By Kenton Varda - 08 Apr 2015
A few months ago I discovered a security bug in the Darwin kernel used by most Apple products. The bug could allow an attacker to trivially remotely DoS a variety of network services and apps, from Node.js to Chrome. Today, Apple released a patch (look for CVE-2015-1105), so now I can tell you about it.
Now, just to be clear, I’m no Adam Langley. This bug is “just” a DoS, nothing like a Heartbleed or a Shellshock. The worst it can do is allow an attacker to cause a temporary service disruption. But I think all security bugs deserve a writeup so that we can learn from them, and Apple’s terse description of the problem doesn’t accomplish this. Also, it’s a fun story.

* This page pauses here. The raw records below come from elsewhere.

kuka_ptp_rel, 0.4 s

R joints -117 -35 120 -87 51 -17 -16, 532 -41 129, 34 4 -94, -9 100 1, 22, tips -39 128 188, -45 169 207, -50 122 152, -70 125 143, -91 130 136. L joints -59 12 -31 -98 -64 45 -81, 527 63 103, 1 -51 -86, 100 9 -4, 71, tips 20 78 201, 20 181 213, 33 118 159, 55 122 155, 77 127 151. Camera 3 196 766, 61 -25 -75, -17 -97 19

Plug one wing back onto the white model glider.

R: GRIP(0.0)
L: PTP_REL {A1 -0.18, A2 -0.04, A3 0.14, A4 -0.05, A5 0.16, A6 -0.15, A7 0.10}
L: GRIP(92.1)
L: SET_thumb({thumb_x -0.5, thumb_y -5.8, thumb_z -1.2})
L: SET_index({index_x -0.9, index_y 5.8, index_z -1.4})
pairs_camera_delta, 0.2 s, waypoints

I discovered the problem while doing research on the different interfaces that various operating systems provide for doing event-driven I/O – that is, how you tell the platform: “Here are all my open connections; wake me up when one of them receives a message.” It turns out that every OS does this differently. Linux has
epoll. BSD has
kqueue. Windows has… well, about five different mechanisms that cover differing subsets of usecases and you can only choose one. In any case, I was trying to build an abstraction layer over these for Cap’n Proto, so I wanted to make sure I understood them all.

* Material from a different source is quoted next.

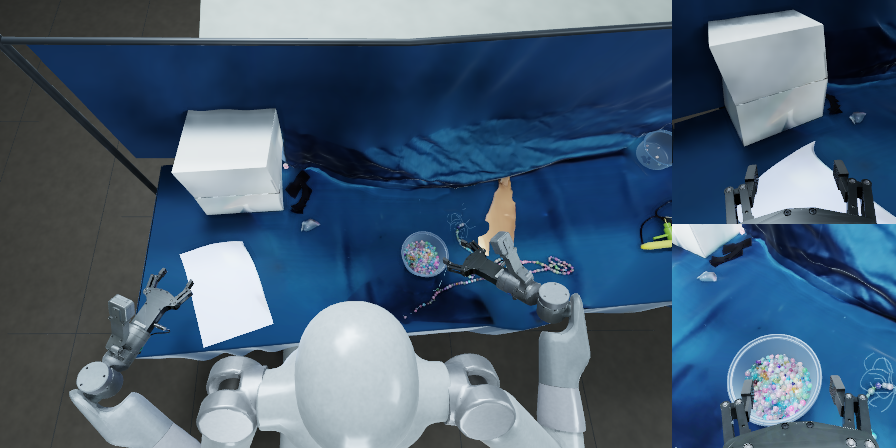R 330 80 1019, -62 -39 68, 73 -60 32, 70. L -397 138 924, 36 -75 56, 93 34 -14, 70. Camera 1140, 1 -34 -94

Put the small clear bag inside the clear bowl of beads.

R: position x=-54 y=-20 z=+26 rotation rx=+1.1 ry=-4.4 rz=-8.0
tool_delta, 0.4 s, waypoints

I noticed a curious thing: some man pages discussed an event called “out-of-band data” while others didn’t. “Out-of-band data” (OOB), also known as “urgent data”, is a little-used feature of TCP connections that essentially allows you to send a byte that “jumps the queue” so that the receiving app can receive it before receiving other data sent before it. You probably didn’t know about this, because basically no one uses this feature – except for Telnet, which needs a way to signal that you pressed “ctrl+C” when the destination app is not otherwise processing input.
With almost all event notification APIs, regular data and OOB data raise different kinds of events. For example,
poll() (and its successor on Linux,
POLLIN for regular data and
POLLPRI for OOB. This way, if your app does not expect to receive OOB data, it simply doesn’t ask to be notified about that type of event, and the kernel happily discards it for you (or maybe inserts it into the regular stream, which is fine).
Curiously, the BSD
kqueue docs are unclear on how OOB data is handled. FreeBSD’s
kqueue makes no mention of it, and as far as I’ve been able to determine it simply doesn’t support notification of OOB events at all. DragonflyBSD’s
kqueue defines an
EVFILT_EXCEPT event type.
kqueue also doesn’t mention OOB data, but some Googling revealed an undocumented “feature”: on OOB data, Darwin will raise a regular
EVFILT_READ event (which normally indicates that regular in-band data was received) but set the special flag
EV_OOBAND on the event structure.
Of course, if you aren’t expecting OOB data, you’re not going to check for that flag. So when you receive
EVFILT_READ, you’re going to believe you’ve received regular data. And you’re going to do a
recv() call to read that data, and there isn’t going to be any. And then you’re going to say “oh well” and return to the event loop. But if you are using
kqueue() in level-triggered mode (as most people do, because it’s easier), then the operating system is going to see that the OOB data is still there, and is going to give you the exact same event again.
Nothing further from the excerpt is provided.